Presented by Sir David Attenborough, it follows the lives of five of the world's most celebrated yet endangered animals - chimpanzees on the edge of the Sahara in Senegal, West Africa; emperor penguins in the frozen wastes of Antarctica; lions in the grasslands of Kenya's Maasai Mara; painted wolves (African wild dogs) in the floodplains of the great Zambezi river in Zimbabwe; and tigers in the jungles of Bandhavgarh, India - in more detail than ever before, as their environments face destruction and change.
With BBC Studios' Natural History Unit painstakingly filming them over four years, witness their journeys as they do whatever it takes to survive, protect the next generation and secure their own dynasties.
Dynasties premieres today at 9.55pm on BBC Earth (StarHub TV Ch 407) and BBC Player.
Series producer Rupert Barrington talked about what to expect from the five-part show.
Planet Earth II and Blue Planet II were big state-of-the-world events. What reception are you anticipating for something as character-driven as this?
I hope people will see these great charismatic animals in ways they have never seen them before. Our teams have been able to record what their whole lives are like, as opposed to just a single moment.
They have watched these animals facing up to immense challenges and great change with extraordinary resilience.
What really comes through is that for these animals, life is really, really hard.
What moments are you most excited for people to see?
What is interesting about the series is that the moments with the greatest emotional impact are often not the moments of great action or spectacle, while the smaller incidents are critical points in the bigger story.
For example, in the emperor penguins film, there is a lull period after the thousands of penguins have paired off, and where each couple is now waiting and waiting for the female to lay her egg. This can take weeks.

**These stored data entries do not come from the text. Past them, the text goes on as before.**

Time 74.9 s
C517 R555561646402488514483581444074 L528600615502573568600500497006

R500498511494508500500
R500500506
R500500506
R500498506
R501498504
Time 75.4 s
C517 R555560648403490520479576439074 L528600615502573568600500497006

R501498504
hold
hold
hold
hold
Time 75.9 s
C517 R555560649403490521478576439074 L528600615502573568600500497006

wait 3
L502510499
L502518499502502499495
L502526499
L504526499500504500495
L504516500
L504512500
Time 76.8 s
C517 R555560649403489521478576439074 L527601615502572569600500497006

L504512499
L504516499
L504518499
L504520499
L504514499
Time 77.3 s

Yet somehow, one couple appears to be far ahead of schedule. The female has a bulge under a fold of her belly, which is the outward sign that she has got her egg safely on her feet, off the ice, keeping it warm.

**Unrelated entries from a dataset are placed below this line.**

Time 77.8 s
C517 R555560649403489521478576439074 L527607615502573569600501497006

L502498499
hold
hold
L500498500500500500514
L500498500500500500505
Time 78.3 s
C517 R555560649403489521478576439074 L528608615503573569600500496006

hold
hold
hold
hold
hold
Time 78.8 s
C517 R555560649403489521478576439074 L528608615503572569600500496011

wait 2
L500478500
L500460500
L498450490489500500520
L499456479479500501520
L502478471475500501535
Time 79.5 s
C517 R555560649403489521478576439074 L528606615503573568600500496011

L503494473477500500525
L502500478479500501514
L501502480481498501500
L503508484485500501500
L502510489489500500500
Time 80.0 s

But then she lifts up her belly and we see (as does her mate, at the same moment) that she actually has an egg-shaped snowball there. Presumably she found it and decided to get in a bit of practise before winter hits.
It is a lovely moment, quite low-key but telling in the context of the story - about how the penguins will have to keep their egg alive through the most brutal winter on earth.

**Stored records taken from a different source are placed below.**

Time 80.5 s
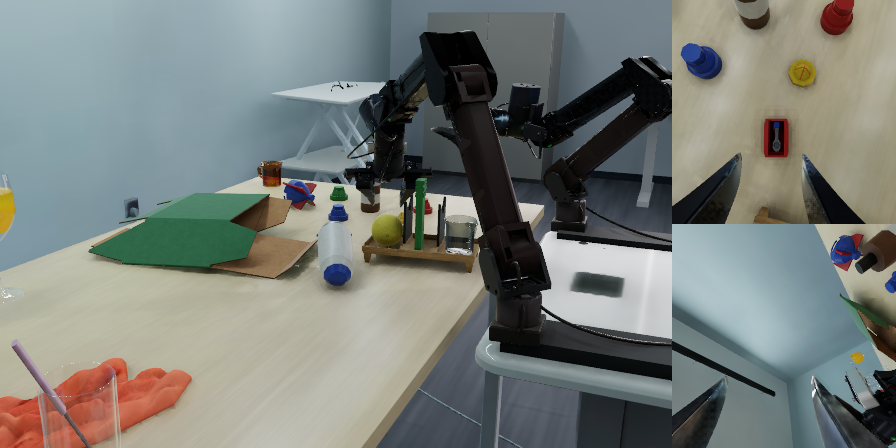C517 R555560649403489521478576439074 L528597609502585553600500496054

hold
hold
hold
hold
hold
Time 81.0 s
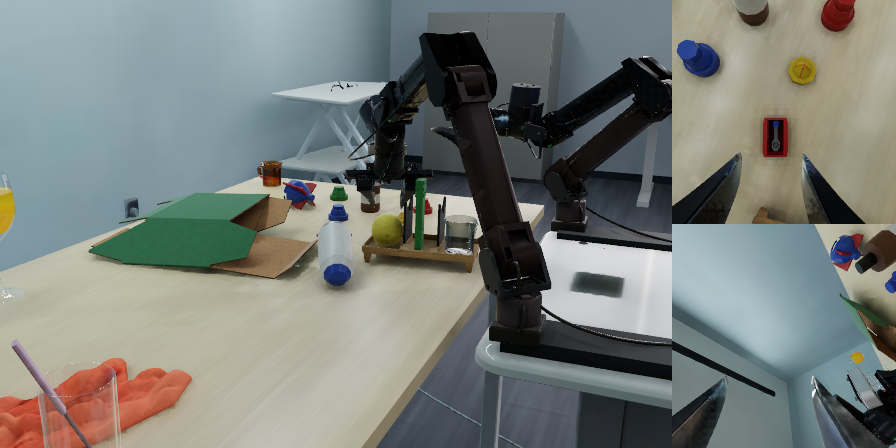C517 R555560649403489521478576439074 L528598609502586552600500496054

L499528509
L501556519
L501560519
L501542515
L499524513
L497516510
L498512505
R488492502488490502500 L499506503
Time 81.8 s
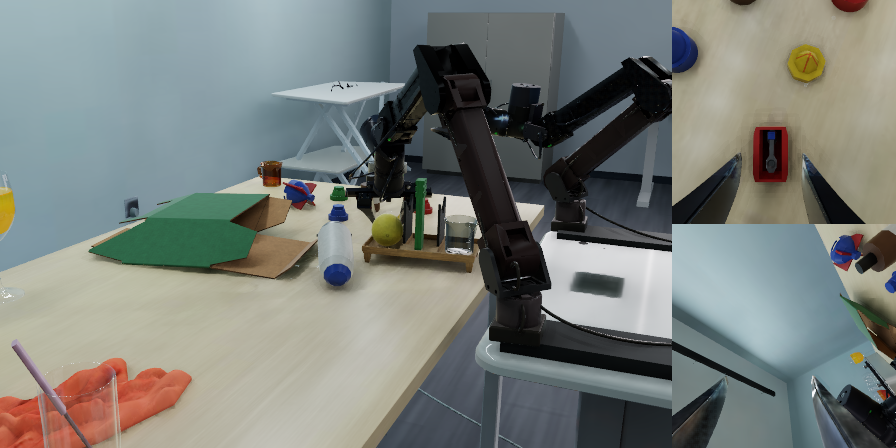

Blue Planet II had a strong ecological message that spilled over into the real-life news agenda. Does Dynasties have a similar underlying ethos?
It does. What comes out of these films, with these big charismatic animals, is that they are running out of space.
They need large areas in which to live out their natural lives, and that space is being chipped away by our growing human population, which leads to conflict.
The animals' natural stories are being changed and kicked off in new directions by interactions with humanity. This is something we see several times in this series.
The end result is that the lives of these animals are becoming even more difficult than they already were. We are seeing this issue of decreasing space through the lens of the animals we feature in the series, but it is becoming a universal problem for animals across the planet.